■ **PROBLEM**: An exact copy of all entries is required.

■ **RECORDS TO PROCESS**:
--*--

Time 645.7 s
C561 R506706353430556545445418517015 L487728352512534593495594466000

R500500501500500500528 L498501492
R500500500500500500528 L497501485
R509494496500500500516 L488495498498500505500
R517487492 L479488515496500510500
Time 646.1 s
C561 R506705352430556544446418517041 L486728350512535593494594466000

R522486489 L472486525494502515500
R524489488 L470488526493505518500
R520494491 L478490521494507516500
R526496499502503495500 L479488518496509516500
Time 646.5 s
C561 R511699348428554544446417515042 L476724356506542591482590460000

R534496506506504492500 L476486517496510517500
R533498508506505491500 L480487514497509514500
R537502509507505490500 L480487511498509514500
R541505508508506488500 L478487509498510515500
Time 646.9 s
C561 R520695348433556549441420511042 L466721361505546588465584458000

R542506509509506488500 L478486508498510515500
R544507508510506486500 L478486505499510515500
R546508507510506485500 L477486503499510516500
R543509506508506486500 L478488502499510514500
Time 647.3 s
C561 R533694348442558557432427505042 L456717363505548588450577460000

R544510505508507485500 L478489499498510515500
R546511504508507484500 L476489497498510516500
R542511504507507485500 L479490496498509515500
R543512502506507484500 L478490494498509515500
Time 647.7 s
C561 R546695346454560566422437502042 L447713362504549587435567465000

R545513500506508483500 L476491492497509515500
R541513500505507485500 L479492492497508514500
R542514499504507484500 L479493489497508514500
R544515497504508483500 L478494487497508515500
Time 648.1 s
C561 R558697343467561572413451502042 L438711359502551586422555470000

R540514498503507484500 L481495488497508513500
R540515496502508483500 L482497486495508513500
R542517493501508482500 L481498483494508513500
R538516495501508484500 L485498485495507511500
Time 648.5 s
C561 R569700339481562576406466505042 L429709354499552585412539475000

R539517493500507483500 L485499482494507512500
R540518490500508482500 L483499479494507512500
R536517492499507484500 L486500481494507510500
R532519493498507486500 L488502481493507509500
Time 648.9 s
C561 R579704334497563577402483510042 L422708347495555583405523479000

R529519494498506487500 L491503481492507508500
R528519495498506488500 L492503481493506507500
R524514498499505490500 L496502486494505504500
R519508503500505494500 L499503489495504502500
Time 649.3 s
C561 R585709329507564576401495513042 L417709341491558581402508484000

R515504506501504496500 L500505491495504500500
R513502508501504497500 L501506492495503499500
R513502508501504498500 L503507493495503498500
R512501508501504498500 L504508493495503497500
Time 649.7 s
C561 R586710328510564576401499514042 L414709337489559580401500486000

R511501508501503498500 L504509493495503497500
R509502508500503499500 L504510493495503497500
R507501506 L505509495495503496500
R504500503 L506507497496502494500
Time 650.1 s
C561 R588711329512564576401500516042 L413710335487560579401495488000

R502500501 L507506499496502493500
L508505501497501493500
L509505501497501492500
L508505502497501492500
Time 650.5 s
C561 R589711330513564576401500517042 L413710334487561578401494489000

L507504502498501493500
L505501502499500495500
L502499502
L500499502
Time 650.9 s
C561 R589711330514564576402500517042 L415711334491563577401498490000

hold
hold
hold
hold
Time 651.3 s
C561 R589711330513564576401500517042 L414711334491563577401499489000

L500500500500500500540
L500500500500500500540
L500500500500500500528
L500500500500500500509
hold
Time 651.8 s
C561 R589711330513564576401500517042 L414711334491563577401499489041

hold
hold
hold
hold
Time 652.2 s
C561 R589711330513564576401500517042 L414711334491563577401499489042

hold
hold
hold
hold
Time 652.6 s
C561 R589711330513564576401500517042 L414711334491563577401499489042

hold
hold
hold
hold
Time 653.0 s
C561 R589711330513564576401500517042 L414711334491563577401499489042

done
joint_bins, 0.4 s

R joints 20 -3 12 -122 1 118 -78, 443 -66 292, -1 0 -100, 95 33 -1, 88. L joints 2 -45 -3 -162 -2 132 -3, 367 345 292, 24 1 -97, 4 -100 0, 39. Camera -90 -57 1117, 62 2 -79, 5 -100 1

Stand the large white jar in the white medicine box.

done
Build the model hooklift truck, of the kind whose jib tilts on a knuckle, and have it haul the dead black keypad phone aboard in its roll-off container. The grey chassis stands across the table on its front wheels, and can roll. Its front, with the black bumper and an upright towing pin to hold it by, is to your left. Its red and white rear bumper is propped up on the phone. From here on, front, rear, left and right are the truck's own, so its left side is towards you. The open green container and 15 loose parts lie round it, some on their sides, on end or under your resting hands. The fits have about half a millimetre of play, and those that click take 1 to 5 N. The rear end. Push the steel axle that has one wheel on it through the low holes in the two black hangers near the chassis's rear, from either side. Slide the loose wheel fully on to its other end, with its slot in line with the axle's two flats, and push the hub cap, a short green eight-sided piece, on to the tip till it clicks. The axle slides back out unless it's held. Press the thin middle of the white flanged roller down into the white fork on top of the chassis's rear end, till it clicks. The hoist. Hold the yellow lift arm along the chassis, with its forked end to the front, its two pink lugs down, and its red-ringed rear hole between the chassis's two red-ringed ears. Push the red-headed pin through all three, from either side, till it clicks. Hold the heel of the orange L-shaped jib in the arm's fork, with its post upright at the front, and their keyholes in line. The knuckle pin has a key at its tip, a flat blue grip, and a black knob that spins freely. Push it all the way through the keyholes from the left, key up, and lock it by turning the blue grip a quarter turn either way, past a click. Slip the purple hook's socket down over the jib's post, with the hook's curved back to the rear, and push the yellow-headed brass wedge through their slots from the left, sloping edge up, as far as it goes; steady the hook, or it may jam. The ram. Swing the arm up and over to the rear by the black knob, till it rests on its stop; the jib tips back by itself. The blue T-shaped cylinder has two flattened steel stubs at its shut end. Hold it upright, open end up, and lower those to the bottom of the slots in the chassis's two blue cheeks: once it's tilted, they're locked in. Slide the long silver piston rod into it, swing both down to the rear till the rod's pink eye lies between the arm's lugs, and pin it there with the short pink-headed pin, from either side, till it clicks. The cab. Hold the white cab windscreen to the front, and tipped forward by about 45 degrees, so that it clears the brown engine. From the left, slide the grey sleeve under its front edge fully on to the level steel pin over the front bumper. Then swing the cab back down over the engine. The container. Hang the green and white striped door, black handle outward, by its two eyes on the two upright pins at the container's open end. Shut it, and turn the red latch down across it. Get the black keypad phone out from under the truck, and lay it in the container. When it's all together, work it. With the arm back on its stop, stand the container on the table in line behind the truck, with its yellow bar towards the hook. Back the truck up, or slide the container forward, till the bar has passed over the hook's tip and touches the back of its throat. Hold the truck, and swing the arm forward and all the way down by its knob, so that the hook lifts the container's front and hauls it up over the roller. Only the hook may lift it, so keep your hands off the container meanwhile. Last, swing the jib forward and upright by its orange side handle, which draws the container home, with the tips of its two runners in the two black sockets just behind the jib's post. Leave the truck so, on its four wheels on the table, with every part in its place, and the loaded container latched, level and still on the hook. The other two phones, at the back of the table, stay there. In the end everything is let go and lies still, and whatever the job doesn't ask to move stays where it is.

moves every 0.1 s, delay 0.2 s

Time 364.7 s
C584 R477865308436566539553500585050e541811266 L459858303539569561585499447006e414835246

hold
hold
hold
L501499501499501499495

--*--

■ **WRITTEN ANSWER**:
Time 645.7 s
C561 R506706353430556545445418517015 L487728352512534593495594466000

R500500501500500500528 L498501492
R500500500500500500528 L497501485
R509494496500500500516 L488495498498500505500
R517487492 L479488515496500510500
Time 646.1 s
C561 R506705352430556544446418517041 L486728350512535593494594466000

R522486489 L472486525494502515500
R524489488 L470488526493505518500
R520494491 L478490521494507516500
R526496499502503495500 L479488518496509516500
Time 646.5 s
C561 R511699348428554544446417515042 L476724356506542591482590460000

R534496506506504492500 L476486517496510517500
R533498508506505491500 L480487514497509514500
R537502509507505490500 L480487511498509514500
R541505508508506488500 L478487509498510515500
Time 646.9 s
C561 R520695348433556549441420511042 L466721361505546588465584458000

R542506509509506488500 L478486508498510515500
R544507508510506486500 L478486505499510515500
R546508507510506485500 L477486503499510516500
R543509506508506486500 L478488502499510514500
Time 647.3 s
C561 R533694348442558557432427505042 L456717363505548588450577460000

R544510505508507485500 L478489499498510515500
R546511504508507484500 L476489497498510516500
R542511504507507485500 L479490496498509515500
R543512502506507484500 L478490494498509515500
Time 647.7 s
C561 R546695346454560566422437502042 L447713362504549587435567465000

R545513500506508483500 L476491492497509515500
R541513500505507485500 L479492492497508514500
R542514499504507484500 L479493489497508514500
R544515497504508483500 L478494487497508515500
Time 648.1 s
C561 R558697343467561572413451502042 L438711359502551586422555470000

R540514498503507484500 L481495488497508513500
R540515496502508483500 L482497486495508513500
R542517493501508482500 L481498483494508513500
R538516495501508484500 L485498485495507511500
Time 648.5 s
C561 R569700339481562576406466505042 L429709354499552585412539475000

R539517493500507483500 L485499482494507512500
R540518490500508482500 L483499479494507512500
R536517492499507484500 L486500481494507510500
R532519493498507486500 L488502481493507509500
Time 648.9 s
C561 R579704334497563577402483510042 L422708347495555583405523479000

R529519494498506487500 L491503481492507508500
R528519495498506488500 L492503481493506507500
R524514498499505490500 L496502486494505504500
R519508503500505494500 L499503489495504502500
Time 649.3 s
C561 R585709329507564576401495513042 L417709341491558581402508484000

R515504506501504496500 L500505491495504500500
R513502508501504497500 L501506492495503499500
R513502508501504498500 L503507493495503498500
R512501508501504498500 L504508493495503497500
Time 649.7 s
C561 R586710328510564576401499514042 L414709337489559580401500486000

R511501508501503498500 L504509493495503497500
R509502508500503499500 L504510493495503497500
R507501506 L505509495495503496500
R504500503 L506507497496502494500
Time 650.1 s
C561 R588711329512564576401500516042 L413710335487560579401495488000

R502500501 L507506499496502493500
L508505501497501493500
L509505501497501492500
L508505502497501492500
Time 650.5 s
C561 R589711330513564576401500517042 L413710334487561578401494489000

L507504502498501493500
L505501502499500495500
L502499502
L500499502
Time 650.9 s
C561 R589711330514564576402500517042 L415711334491563577401498490000

hold
hold
hold
hold
Time 651.3 s
C561 R589711330513564576401500517042 L414711334491563577401499489000

L500500500500500500540
L500500500500500500540
L500500500500500500528
L500500500500500500509
hold
Time 651.8 s
C561 R589711330513564576401500517042 L414711334491563577401499489041

hold
hold
hold
hold
Time 652.2 s
C561 R589711330513564576401500517042 L414711334491563577401499489042

hold
hold
hold
hold
Time 652.6 s
C561 R589711330513564576401500517042 L414711334491563577401499489042

hold
hold
hold
hold
Time 653.0 s
C561 R589711330513564576401500517042 L414711334491563577401499489042

done
joint_bins, 0.4 s

R joints 20 -3 12 -122 1 118 -78, 443 -66 292, -1 0 -100, 95 33 -1, 88. L joints 2 -45 -3 -162 -2 132 -3, 367 345 292, 24 1 -97, 4 -100 0, 39. Camera -90 -57 1117, 62 2 -79, 5 -100 1

Stand the large white jar in the white medicine box.

done
Build the model hooklift truck, of the kind whose jib tilts on a knuckle, and have it haul the dead black keypad phone aboard in its roll-off container. The grey chassis stands across the table on its front wheels, and can roll. Its front, with the black bumper and an upright towing pin to hold it by, is to your left. Its red and white rear bumper is propped up on the phone. From here on, front, rear, left and right are the truck's own, so its left side is towards you. The open green container and 15 loose parts lie round it, some on their sides, on end or under your resting hands. The fits have about half a millimetre of play, and those that click take 1 to 5 N. The rear end. Push the steel axle that has one wheel on it through the low holes in the two black hangers near the chassis's rear, from either side. Slide the loose wheel fully on to its other end, with its slot in line with the axle's two flats, and push the hub cap, a short green eight-sided piece, on to the tip till it clicks. The axle slides back out unless it's held. Press the thin middle of the white flanged roller down into the white fork on top of the chassis's rear end, till it clicks. The hoist. Hold the yellow lift arm along the chassis, with its forked end to the front, its two pink lugs down, and its red-ringed rear hole between the chassis's two red-ringed ears. Push the red-headed pin through all three, from either side, till it clicks. Hold the heel of the orange L-shaped jib in the arm's fork, with its post upright at the front, and their keyholes in line. The knuckle pin has a key at its tip, a flat blue grip, and a black knob that spins freely. Push it all the way through the keyholes from the left, key up, and lock it by turning the blue grip a quarter turn either way, past a click. Slip the purple hook's socket down over the jib's post, with the hook's curved back to the rear, and push the yellow-headed brass wedge through their slots from the left, sloping edge up, as far as it goes; steady the hook, or it may jam. The ram. Swing the arm up and over to the rear by the black knob, till it rests on its stop; the jib tips back by itself. The blue T-shaped cylinder has two flattened steel stubs at its shut end. Hold it upright, open end up, and lower those to the bottom of the slots in the chassis's two blue cheeks: once it's tilted, they're locked in. Slide the long silver piston rod into it, swing both down to the rear till the rod's pink eye lies between the arm's lugs, and pin it there with the short pink-headed pin, from either side, till it clicks. The cab. Hold the white cab windscreen to the front, and tipped forward by about 45 degrees, so that it clears the brown engine. From the left, slide the grey sleeve under its front edge fully on to the level steel pin over the front bumper. Then swing the cab back down over the engine. The container. Hang the green and white striped door, black handle outward, by its two eyes on the two upright pins at the container's open end. Shut it, and turn the red latch down across it. Get the black keypad phone out from under the truck, and lay it in the container. When it's all together, work it. With the arm back on its stop, stand the container on the table in line behind the truck, with its yellow bar towards the hook. Back the truck up, or slide the container forward, till the bar has passed over the hook's tip and touches the back of its throat. Hold the truck, and swing the arm forward and all the way down by its knob, so that the hook lifts the container's front and hauls it up over the roller. Only the hook may lift it, so keep your hands off the container meanwhile. Last, swing the jib forward and upright by its orange side handle, which draws the container home, with the tips of its two runners in the two black sockets just behind the jib's post. Leave the truck so, on its four wheels on the table, with every part in its place, and the loaded container latched, level and still on the hook. The other two phones, at the back of the table, stay there. In the end everything is let go and lies still, and whatever the job doesn't ask to move stays where it is.

moves every 0.1 s, delay 0.2 s

Time 364.7 s
C584 R477865308436566539553500585050e541811266 L459858303539569561585499447006e414835246

hold
hold
hold
L501499501499501499495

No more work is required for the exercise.